Lest Carlson’s detractors accused him of bias, he did ask a semblance of a tough question. Was Russia planning to release the WSJ reporter Elan Gershkovich, arrested on a trumped-up espionage charge? (Carlson continued to pronounce his name as ‘Hershkowitz’, subtly denying that Elan’s parents had a right to spell their name as they pronounced it when they emigrated from the Soviet Union.)   

“We’ve made so many gestures of good will,” replied Putin, “that we are fresh out of them”. He didn’t specify, and Carlson didn’t ask, which gestures he had in mind.

Carlson was angling for the great PR coup of taking ‘Hershkowitz’ back home with him, thereby becoming a national hero. Yet Putin wouldn’t come out and play.

He did, however, hint he might agree to swap Gershkovich for Vadim Krasikov, the FSB hitman serving a life sentence in Germany for the 2019 murder of a Chechen militant (‘bandit’ in Putin’s parlance) in Berlin. Carlson’s broad smile concealed his disappointment well.

Mine, however, is unconcealable. What was the point of the whole exercise, other than giving Putin yet another loudspeaker for broadcasting his venomous lies? Boosting Carlson’s professional reputation? That didn’t work, as far as I’m concerned. Nancy Astor he ain’t.

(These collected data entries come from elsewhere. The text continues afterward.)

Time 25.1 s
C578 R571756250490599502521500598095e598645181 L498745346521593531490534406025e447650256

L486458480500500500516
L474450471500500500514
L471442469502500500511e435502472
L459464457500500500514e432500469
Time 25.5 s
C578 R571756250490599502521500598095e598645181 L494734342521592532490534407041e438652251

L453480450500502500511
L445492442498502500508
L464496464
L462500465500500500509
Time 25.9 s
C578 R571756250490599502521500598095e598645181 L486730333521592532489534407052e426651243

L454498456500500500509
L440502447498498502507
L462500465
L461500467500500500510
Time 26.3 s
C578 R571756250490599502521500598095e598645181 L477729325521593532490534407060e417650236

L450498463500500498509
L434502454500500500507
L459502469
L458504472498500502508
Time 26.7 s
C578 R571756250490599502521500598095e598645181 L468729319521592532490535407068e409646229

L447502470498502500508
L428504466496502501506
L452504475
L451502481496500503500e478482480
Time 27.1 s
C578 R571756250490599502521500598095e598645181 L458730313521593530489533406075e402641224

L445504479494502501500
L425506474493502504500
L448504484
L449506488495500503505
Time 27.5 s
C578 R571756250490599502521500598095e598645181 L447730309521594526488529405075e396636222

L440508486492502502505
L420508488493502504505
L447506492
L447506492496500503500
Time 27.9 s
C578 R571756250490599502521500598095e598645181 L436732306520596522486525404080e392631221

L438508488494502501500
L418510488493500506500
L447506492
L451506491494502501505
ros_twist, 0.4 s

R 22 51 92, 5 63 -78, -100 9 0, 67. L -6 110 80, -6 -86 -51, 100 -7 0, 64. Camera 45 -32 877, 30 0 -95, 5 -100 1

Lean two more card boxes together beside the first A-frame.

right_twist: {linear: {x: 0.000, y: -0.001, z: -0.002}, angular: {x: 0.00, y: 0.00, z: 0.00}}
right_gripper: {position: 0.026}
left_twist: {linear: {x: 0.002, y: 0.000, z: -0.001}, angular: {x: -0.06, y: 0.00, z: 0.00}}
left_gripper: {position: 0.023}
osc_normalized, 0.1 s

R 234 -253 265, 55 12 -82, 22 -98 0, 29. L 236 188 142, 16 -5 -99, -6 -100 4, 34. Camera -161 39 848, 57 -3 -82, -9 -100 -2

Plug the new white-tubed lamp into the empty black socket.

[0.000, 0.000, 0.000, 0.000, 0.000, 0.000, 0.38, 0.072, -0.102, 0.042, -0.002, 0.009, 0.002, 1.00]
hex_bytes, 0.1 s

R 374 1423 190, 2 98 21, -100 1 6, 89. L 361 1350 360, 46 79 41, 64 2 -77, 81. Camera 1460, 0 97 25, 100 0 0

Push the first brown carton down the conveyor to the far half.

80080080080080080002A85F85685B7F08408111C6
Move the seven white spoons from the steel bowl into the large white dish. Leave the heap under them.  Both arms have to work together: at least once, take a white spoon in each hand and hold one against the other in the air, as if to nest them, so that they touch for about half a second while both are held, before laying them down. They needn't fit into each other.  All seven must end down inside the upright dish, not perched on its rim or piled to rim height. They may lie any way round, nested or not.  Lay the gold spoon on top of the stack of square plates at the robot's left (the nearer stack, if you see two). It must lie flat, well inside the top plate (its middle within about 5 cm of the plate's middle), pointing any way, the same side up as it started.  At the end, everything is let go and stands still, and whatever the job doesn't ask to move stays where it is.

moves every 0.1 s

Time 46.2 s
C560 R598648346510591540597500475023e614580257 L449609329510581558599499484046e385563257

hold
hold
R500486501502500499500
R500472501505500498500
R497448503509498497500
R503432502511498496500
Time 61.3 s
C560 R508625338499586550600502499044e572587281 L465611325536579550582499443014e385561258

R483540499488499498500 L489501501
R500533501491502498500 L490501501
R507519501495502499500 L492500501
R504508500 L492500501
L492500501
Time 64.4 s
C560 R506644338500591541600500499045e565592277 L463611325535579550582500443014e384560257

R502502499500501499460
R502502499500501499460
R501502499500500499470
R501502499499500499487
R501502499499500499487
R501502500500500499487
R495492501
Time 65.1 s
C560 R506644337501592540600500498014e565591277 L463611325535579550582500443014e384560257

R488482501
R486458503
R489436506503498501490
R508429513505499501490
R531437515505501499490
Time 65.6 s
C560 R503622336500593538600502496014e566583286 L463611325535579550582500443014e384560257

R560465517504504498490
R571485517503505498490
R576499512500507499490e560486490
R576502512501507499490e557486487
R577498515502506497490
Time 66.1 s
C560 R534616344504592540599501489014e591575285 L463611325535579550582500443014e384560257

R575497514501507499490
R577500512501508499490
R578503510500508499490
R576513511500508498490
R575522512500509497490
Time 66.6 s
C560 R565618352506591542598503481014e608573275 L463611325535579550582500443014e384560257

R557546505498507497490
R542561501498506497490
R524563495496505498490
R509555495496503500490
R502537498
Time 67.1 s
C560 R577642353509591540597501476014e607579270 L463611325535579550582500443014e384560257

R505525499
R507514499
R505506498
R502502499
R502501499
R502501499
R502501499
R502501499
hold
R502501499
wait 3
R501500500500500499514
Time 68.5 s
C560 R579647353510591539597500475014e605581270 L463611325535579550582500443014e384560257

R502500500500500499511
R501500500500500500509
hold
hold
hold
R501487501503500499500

5 thoughts on “Tucker isn’t Nancy”

  1. Exquisite, measured, and pulverizing. No wonder you left the US. No room for such breadth.
    Surely Carlson knows that what he does for a living back home would get him poisoned, hacked to pieces, or an ‘accidental’ fall from his 20th floor flat in Putin’s Russia.

  2. Evan, not Elan. And you have rather a lot of disdain for a country that you are demanding a lot of
    blood and treasure from.
    Trump is living rent-free in your head; apparently you can’t see that the Democratic Party is your biggest problem. Trump sent Javelin missiles – Obama sent blankets and MREs.

  3. This interview is proof of the cancerous effect history can have on people. Hundreds of thousands of young men slaughtered because of some schizophrenic meta-narrative.

  4. I’m baffled why otherwise sensible people like Tucker Carlson feel the need to cater to war criminals, however interesting they may seem superficially. Unless, of course, Tucker was not so sensible after all. You had the measure of him long before I did, Mr. Boot.